Obama's new-media team, led by 27-year-old Joe Rospars, a former Internet strategist for Howard Dean, uploaded more than 1,800 YouTube videos by the campaign's end. That includes a marked spike in the final week before the election, when the campaign began posting roughly ten videos a day and saw its daily traffic peak at 2 million daily views. Over the entire campaign, Obama's channel also drew 116,000 subscribers, a huge base for driving viral hits. During the election homestretch, in fact, Obama had the second most viewed channel on all of YouTube, besting video juggernauts like BritneyTV and the sexy HotForWords channel.

McCain's YouTube channel drew 28,000 subscribers, by contrast, and 25 million views. His new-media operation was less aggressive, uploading only 330 videos by election day. The content was often traditional and sometimes negative, such as simply repurposing TV attack ads for viewers online. It turns out that even high traffic for those videos was not necessarily helpful to McCain's candidacy. Some of his most popular videos about Obama, such as the celeb ads, sank McCain's YouTube user-generated ratings.

"McCain's attack ads, while they make waves on YouTube, are backfiring when you look at how people are actually reacting," explains David Burch, who tracks trends for TubeMogul. Burch told The Nation that McCain's negative fall ad campaign led viewers to "down-rate his videos to record lows."

So do all these videos turn into votes? Quite possibly. According to the early indicators, young people are registering and voting at unusually high rates.

New-media content has clearly helped activate and sustain interest among young people. Take one rough barometer: visitors to the campaigns' channels skew sharply towards young people of voting age.

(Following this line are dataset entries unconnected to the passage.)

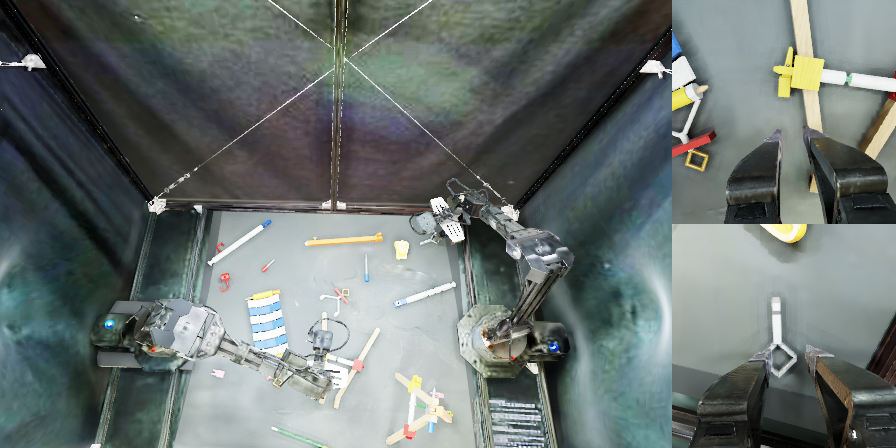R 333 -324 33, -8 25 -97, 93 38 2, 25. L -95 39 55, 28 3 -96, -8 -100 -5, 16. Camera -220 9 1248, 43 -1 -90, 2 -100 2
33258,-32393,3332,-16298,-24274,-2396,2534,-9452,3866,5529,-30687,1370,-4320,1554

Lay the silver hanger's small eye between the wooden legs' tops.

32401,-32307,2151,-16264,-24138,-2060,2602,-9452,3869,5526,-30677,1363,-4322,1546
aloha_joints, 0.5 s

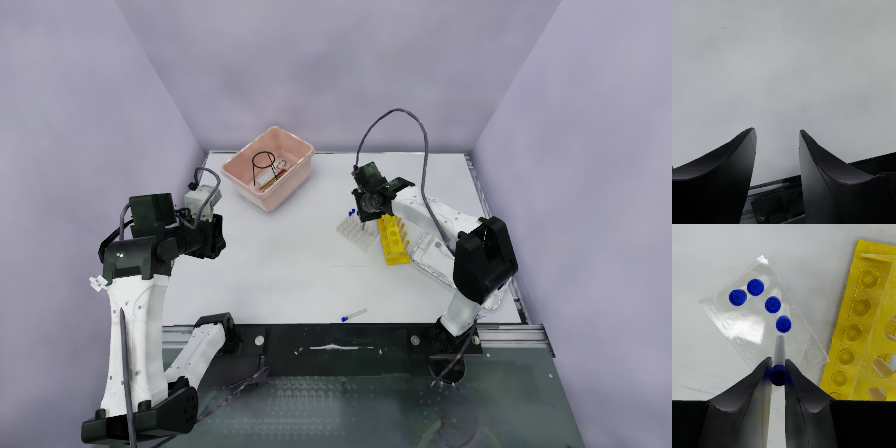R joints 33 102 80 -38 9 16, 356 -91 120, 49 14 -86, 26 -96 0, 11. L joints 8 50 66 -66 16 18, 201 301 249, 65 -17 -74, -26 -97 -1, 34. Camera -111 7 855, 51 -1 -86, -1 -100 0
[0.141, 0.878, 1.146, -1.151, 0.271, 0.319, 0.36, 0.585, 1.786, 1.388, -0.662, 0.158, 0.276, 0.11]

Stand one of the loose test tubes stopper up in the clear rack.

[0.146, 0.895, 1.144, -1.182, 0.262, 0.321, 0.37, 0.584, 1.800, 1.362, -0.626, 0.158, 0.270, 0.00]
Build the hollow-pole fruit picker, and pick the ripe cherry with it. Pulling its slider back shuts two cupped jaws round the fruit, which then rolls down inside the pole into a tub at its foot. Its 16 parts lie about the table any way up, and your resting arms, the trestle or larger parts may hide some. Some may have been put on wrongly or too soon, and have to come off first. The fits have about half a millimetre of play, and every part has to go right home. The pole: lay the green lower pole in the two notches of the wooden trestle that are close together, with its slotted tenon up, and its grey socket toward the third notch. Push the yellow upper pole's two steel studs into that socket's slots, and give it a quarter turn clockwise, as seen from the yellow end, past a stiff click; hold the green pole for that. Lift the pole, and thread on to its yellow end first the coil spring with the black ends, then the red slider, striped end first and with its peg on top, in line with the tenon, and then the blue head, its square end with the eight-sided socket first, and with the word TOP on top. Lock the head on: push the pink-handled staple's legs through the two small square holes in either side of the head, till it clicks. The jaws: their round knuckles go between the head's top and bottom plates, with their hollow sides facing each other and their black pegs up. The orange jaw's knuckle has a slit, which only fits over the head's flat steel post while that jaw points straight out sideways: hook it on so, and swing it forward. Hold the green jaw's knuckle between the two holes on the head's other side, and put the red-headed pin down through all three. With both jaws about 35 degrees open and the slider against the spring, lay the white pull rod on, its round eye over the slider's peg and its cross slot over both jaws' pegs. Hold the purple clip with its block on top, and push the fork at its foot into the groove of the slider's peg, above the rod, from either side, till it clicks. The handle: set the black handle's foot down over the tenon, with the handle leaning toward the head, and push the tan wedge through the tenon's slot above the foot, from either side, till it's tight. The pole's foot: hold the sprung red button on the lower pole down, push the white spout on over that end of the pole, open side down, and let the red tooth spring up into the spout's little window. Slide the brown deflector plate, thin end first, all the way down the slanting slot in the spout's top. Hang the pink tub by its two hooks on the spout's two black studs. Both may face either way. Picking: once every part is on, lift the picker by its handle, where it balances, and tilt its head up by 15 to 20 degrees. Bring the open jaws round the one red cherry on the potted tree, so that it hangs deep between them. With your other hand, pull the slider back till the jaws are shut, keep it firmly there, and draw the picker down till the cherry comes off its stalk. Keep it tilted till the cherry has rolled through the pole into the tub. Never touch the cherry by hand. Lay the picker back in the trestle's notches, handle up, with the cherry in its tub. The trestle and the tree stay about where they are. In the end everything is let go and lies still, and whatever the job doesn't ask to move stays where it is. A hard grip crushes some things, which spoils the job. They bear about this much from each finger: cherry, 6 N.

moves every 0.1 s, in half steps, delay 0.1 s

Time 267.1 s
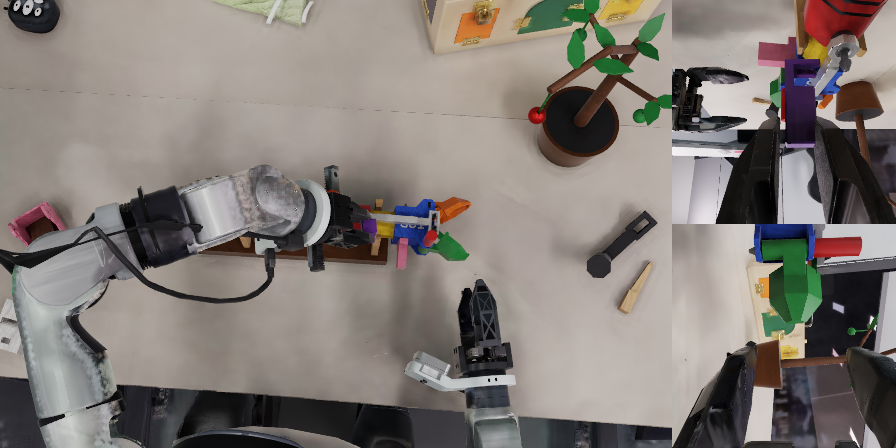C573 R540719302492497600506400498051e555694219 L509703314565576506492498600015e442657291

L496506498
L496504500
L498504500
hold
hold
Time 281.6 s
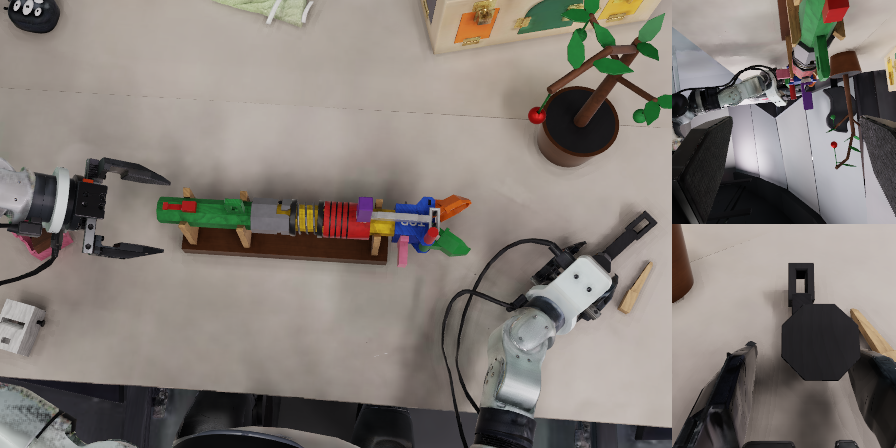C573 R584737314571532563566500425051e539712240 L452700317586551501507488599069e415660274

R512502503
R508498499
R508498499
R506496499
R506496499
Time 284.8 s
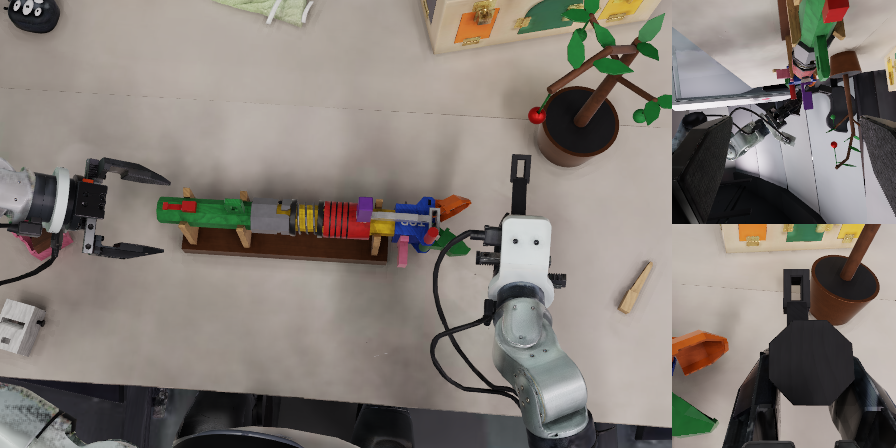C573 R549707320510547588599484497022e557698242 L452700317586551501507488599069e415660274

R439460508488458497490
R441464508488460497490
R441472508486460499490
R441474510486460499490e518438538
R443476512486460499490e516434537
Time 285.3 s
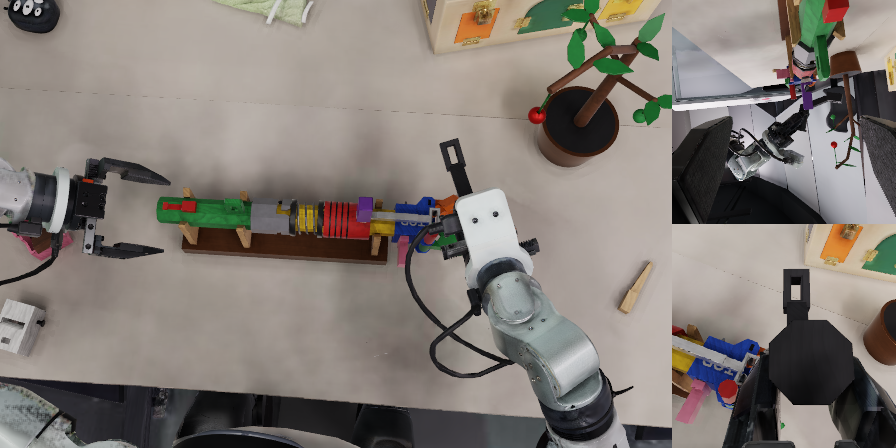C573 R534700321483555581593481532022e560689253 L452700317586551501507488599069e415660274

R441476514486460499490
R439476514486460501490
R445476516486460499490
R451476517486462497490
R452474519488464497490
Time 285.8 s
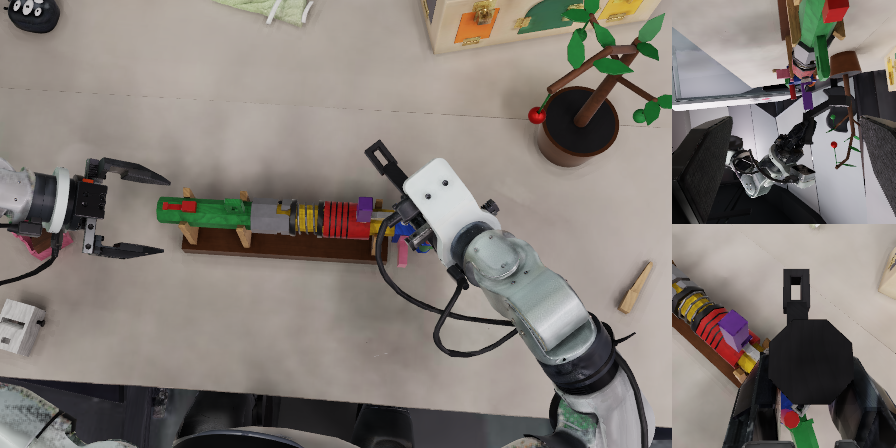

While 30 percent of YouTube's viewers are between 15 and 19, according to TubeMogul, only about 10 percent of visitors to the campaign channels are in that cohort. People between 25 and 40, however, are dramatically overrepresented on both candidates' channels. Thirtysomethings make up only about 9 percent of YouTube's overall traffic, but they account for an impressive 20 percent of visitors to the campaign channels.

Ultimately, the diverse blend of independent, homegrown videos, lighthearted mashups and exclusive campaign clips made YouTube center stage for young viewers this season. All told, YouTube videos mentioning one of the presidential nominees drew over 2 billion views. Young people are watching, talking back and voting.